La future loi santé contient-elle les germes d’une nouvelle division syndicale ? Le texte, à ce jour non définitif, prévoit l’extension du médecin traitant à l’enfant (de zéro à seize ans). Cette mesure symbolique est diversement appréciée par les organisations représentatives.
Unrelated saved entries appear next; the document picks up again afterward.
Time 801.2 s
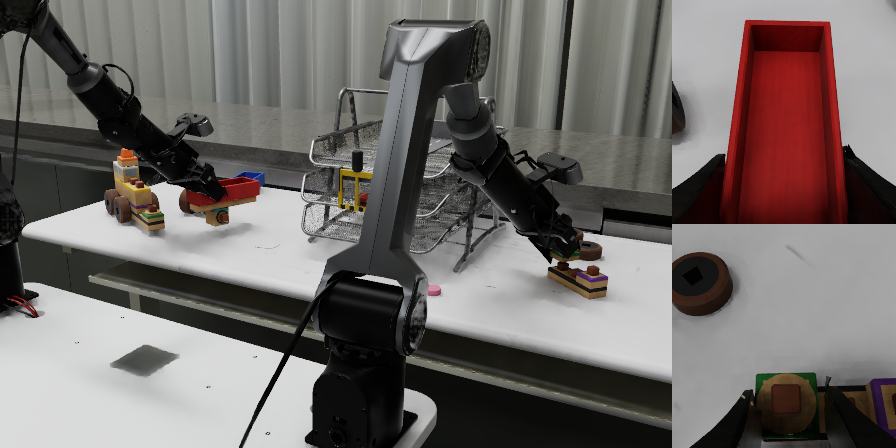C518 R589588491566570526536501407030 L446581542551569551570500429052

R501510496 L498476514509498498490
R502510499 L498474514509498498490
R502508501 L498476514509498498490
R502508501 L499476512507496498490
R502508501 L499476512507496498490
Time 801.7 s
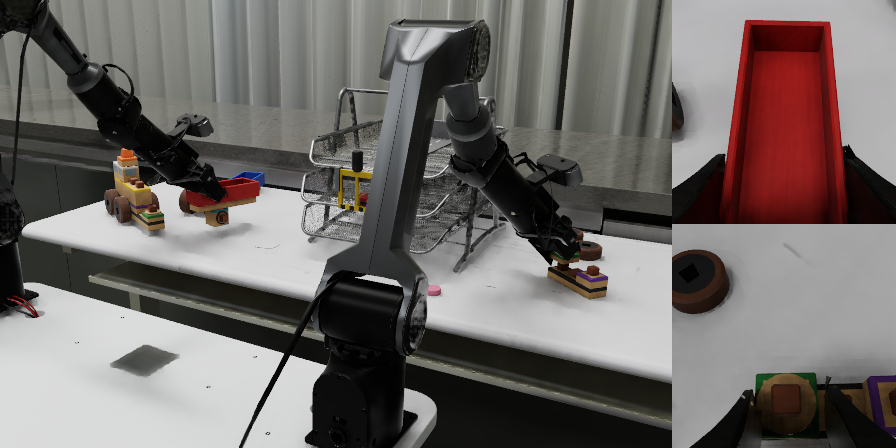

Les généralistes de MG France applaudissent cette disposition qu’ils réclament depuis plusieurs années. Ils demandent l’extension du forfait spécifique de médecin traitant de 5 euros et par an. « 80 % des enfants sont exclusivement suivis par les médecins généralistes », rappelait récemment son président, le Dr Claude Leicher (« le Quotidien » du 19 mai). Sans surprise, les pédiatres sont vent debout contre cette disposition et organisent la riposte. Ils craignent la désaffection de leurs cabinets si les parents venaient à choisir un généraliste comme médecin traitant de leur enfant. Les pédiatres font partie des spécialités qui disposent d’un accès direct. Les enfants de moins de 16 ans sont exemptés du parcours de soins instauré par la loi du 13 août 2004. « Les parents doivent garder le libre choix de consulter un pédiatre ou un médecin généraliste (sans pénalités financières, NDLR), en fonction des besoins de leur enfant et des disponibilités des professionnels de proximité », clame le Conseil national professionnel de pédiatrie, qui réunit pédiatres hospitaliers et libéraux, et qui invite les Français à témoigner leur soutien sur le site jaimemonpediatre.com, créé pour l’occasion.
Un coup porté à la pédiatrie ?
Le Dr Francis Rubel, président du Syndicat national des pédiatres français (SNPF) rappelle que sa spécialité remonte la pente démographique. Plus de 1 500 nouveaux internes sont attendus entre 2013 et 2017 pour une population de 7 000 pédiatres en exercice (dont près de 4 500 en exercice salarié et 1 750 en libéral). « Nous serons en capacité de vraiment suivre les enfants jusqu’à 6 ans, comme cela se fait dans toute l’Europe. Or, la mesure annoncée aboutira à une captation de patientèle par les généralistes », redoute le Dr Rubel.Le tout, rappelle-t-il, alors que la pédiatrie est déjà une des spécialités aux revenus les plus bas (66 500 euros pour un pédiatre libéral en 2012, selon la CARPF). Pour le SNPF, « la France est déjà à la traîne de l’Europe en termes de recours au pédiatre, si ce projet aboutissait, elle serait une exception ».
Même tonalité au SML, où on met en avant le principe du libre choix du patient. Son président, le Dr Roger Rua, rappelle que la prise en charge en premier recours de l’enfant n’est pas l’apanage des seuls généralistes ou pédiatres, mais de toutes les spécialités. « Non au parcours de soins contraint », conclut le syndicat.
L’embarras de la CSMF
À la FMF, le Dr Jean-Paul Hamon se veut pragmatique. Pour lui, les pédiatres « ont tort » de s’opposer à la mesure. Soit les parents les choisissent comme médecin traitant et ils touchent le forfait qui y est attaché, soit c’est le généraliste qui est choisi, et dans ce cas, et les pédiatres pourront coter « C 2 » chaque fois qu’un enfant leur sera adressé pour un avis de consultant, analyse-t-il.
Le médecin traitant pour tous met la Confédération des syndicats médicaux français (CSMF) dans l’embarras. « On ne peut nier que les pédiatres comme les généralistes jouent un rôle important dans la prise en charge de l’enfant, commence le Dr Jean-Paul Ortiz, président de la confédération. Il est difficile de se prononcer aujourd’hui car on ne sait pas exactement ce qui sera proposé dans le projet de loi. » Le syndicat mène actuellement une réflexion conjointe avec les deux spécialités, et réfléchit à un parcours de soins spécifique aux jeunes enfants qui donnerait aux généralistes et aux pédiatres un rôle à jouer.